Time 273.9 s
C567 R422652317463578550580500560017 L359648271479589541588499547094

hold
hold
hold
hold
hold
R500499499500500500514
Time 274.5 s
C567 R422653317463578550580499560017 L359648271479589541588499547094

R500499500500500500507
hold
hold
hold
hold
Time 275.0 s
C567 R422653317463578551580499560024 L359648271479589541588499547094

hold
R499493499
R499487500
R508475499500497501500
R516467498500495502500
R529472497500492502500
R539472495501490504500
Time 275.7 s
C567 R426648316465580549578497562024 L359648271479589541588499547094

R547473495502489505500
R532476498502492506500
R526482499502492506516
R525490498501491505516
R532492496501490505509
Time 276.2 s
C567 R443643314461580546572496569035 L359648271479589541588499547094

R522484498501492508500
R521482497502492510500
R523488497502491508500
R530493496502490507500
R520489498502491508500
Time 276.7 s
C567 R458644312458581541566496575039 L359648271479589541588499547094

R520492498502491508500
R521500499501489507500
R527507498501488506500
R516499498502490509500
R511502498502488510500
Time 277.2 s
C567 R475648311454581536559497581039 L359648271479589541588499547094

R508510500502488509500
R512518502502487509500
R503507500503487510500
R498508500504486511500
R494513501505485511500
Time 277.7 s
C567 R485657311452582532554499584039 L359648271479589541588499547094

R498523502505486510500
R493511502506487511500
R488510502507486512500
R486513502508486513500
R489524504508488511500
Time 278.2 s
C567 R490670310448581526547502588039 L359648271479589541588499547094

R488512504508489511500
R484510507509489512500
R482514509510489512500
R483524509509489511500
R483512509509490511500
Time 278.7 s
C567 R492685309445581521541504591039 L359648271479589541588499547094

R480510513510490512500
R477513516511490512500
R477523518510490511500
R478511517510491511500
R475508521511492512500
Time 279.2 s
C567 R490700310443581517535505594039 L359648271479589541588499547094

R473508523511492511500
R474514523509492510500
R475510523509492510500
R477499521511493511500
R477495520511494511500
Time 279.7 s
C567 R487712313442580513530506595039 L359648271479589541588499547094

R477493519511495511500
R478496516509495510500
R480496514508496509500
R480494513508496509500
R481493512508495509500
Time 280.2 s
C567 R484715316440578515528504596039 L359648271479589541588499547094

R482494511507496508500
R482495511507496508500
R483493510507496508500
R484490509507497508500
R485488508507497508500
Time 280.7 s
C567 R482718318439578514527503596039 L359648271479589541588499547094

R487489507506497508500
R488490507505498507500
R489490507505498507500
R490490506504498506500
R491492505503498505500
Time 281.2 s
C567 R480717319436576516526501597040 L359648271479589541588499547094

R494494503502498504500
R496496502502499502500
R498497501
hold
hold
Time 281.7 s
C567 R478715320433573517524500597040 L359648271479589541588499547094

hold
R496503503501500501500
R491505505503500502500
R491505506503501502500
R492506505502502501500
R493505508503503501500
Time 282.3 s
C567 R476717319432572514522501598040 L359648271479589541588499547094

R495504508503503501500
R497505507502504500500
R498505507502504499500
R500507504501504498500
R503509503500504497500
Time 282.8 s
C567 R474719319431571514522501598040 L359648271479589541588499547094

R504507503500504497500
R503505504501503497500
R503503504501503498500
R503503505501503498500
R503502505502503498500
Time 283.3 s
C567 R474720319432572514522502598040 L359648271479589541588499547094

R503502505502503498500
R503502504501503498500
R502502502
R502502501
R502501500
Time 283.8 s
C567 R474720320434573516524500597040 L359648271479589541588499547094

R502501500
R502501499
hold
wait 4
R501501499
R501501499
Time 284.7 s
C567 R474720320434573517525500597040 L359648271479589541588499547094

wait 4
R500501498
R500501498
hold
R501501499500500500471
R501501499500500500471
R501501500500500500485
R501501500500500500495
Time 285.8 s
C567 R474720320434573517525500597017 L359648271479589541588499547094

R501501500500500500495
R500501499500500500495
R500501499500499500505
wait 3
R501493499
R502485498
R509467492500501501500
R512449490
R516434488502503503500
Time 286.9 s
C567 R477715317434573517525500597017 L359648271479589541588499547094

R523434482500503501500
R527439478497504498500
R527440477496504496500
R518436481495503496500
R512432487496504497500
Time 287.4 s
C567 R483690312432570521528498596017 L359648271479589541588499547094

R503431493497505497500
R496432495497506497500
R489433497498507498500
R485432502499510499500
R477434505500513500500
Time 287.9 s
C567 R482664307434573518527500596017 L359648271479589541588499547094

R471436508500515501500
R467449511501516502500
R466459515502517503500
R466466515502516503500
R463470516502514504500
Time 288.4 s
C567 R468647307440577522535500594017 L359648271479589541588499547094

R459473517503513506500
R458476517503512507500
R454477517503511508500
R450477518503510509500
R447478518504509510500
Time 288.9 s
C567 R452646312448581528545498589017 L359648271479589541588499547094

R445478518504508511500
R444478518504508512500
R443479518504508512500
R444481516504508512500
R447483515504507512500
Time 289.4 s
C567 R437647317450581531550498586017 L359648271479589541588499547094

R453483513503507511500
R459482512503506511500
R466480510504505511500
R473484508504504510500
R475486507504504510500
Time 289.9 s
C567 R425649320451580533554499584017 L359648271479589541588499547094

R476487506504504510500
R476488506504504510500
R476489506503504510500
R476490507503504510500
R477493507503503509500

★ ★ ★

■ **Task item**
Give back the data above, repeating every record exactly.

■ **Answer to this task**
Time 273.9 s
C567 R422652317463578550580500560017 L359648271479589541588499547094

hold
hold
hold
hold
hold
R500499499500500500514
Time 274.5 s
C567 R422653317463578550580499560017 L359648271479589541588499547094

R500499500500500500507
hold
hold
hold
hold
Time 275.0 s
C567 R422653317463578551580499560024 L359648271479589541588499547094

hold
R499493499
R499487500
R508475499500497501500
R516467498500495502500
R529472497500492502500
R539472495501490504500
Time 275.7 s
C567 R426648316465580549578497562024 L359648271479589541588499547094

R547473495502489505500
R532476498502492506500
R526482499502492506516
R525490498501491505516
R532492496501490505509
Time 276.2 s
C567 R443643314461580546572496569035 L359648271479589541588499547094

R522484498501492508500
R521482497502492510500
R523488497502491508500
R530493496502490507500
R520489498502491508500
Time 276.7 s
C567 R458644312458581541566496575039 L359648271479589541588499547094

R520492498502491508500
R521500499501489507500
R527507498501488506500
R516499498502490509500
R511502498502488510500
Time 277.2 s
C567 R475648311454581536559497581039 L359648271479589541588499547094

R508510500502488509500
R512518502502487509500
R503507500503487510500
R498508500504486511500
R494513501505485511500
Time 277.7 s
C567 R485657311452582532554499584039 L359648271479589541588499547094

R498523502505486510500
R493511502506487511500
R488510502507486512500
R486513502508486513500
R489524504508488511500
Time 278.2 s
C567 R490670310448581526547502588039 L359648271479589541588499547094

R488512504508489511500
R484510507509489512500
R482514509510489512500
R483524509509489511500
R483512509509490511500
Time 278.7 s
C567 R492685309445581521541504591039 L359648271479589541588499547094

R480510513510490512500
R477513516511490512500
R477523518510490511500
R478511517510491511500
R475508521511492512500
Time 279.2 s
C567 R490700310443581517535505594039 L359648271479589541588499547094

R473508523511492511500
R474514523509492510500
R475510523509492510500
R477499521511493511500
R477495520511494511500
Time 279.7 s
C567 R487712313442580513530506595039 L359648271479589541588499547094

R477493519511495511500
R478496516509495510500
R480496514508496509500
R480494513508496509500
R481493512508495509500
Time 280.2 s
C567 R484715316440578515528504596039 L359648271479589541588499547094

R482494511507496508500
R482495511507496508500
R483493510507496508500
R484490509507497508500
R485488508507497508500
Time 280.7 s
C567 R482718318439578514527503596039 L359648271479589541588499547094

R487489507506497508500
R488490507505498507500
R489490507505498507500
R490490506504498506500
R491492505503498505500
Time 281.2 s
C567 R480717319436576516526501597040 L359648271479589541588499547094

R494494503502498504500
R496496502502499502500
R498497501
hold
hold
Time 281.7 s
C567 R478715320433573517524500597040 L359648271479589541588499547094

hold
R496503503501500501500
R491505505503500502500
R491505506503501502500
R492506505502502501500
R493505508503503501500
Time 282.3 s
C567 R476717319432572514522501598040 L359648271479589541588499547094

R495504508503503501500
R497505507502504500500
R498505507502504499500
R500507504501504498500
R503509503500504497500
Time 282.8 s
C567 R474719319431571514522501598040 L359648271479589541588499547094

R504507503500504497500
R503505504501503497500
R503503504501503498500
R503503505501503498500
R503502505502503498500
Time 283.3 s
C567 R474720319432572514522502598040 L359648271479589541588499547094

R503502505502503498500
R503502504501503498500
R502502502
R502502501
R502501500
Time 283.8 s
C567 R474720320434573516524500597040 L359648271479589541588499547094

R502501500
R502501499
hold
wait 4
R501501499
R501501499
Time 284.7 s
C567 R474720320434573517525500597040 L359648271479589541588499547094

wait 4
R500501498
R500501498
hold
R501501499500500500471
R501501499500500500471
R501501500500500500485
R501501500500500500495
Time 285.8 s
C567 R474720320434573517525500597017 L359648271479589541588499547094

R501501500500500500495
R500501499500500500495
R500501499500499500505
wait 3
R501493499
R502485498
R509467492500501501500
R512449490
R516434488502503503500
Time 286.9 s
C567 R477715317434573517525500597017 L359648271479589541588499547094

R523434482500503501500
R527439478497504498500
R527440477496504496500
R518436481495503496500
R512432487496504497500
Time 287.4 s
C567 R483690312432570521528498596017 L359648271479589541588499547094

R503431493497505497500
R496432495497506497500
R489433497498507498500
R485432502499510499500
R477434505500513500500
Time 287.9 s
C567 R482664307434573518527500596017 L359648271479589541588499547094

R471436508500515501500
R467449511501516502500
R466459515502517503500
R466466515502516503500
R463470516502514504500
Time 288.4 s
C567 R468647307440577522535500594017 L359648271479589541588499547094

R459473517503513506500
R458476517503512507500
R454477517503511508500
R450477518503510509500
R447478518504509510500
Time 288.9 s
C567 R452646312448581528545498589017 L359648271479589541588499547094

R445478518504508511500
R444478518504508512500
R443479518504508512500
R444481516504508512500
R447483515504507512500
Time 289.4 s
C567 R437647317450581531550498586017 L359648271479589541588499547094

R453483513503507511500
R459482512503506511500
R466480510504505511500
R473484508504504510500
R475486507504504510500
Time 289.9 s
C567 R425649320451580533554499584017 L359648271479589541588499547094

R476487506504504510500
R476488506504504510500
R476489506503504510500
R476490507503504510500
R477493507503503509500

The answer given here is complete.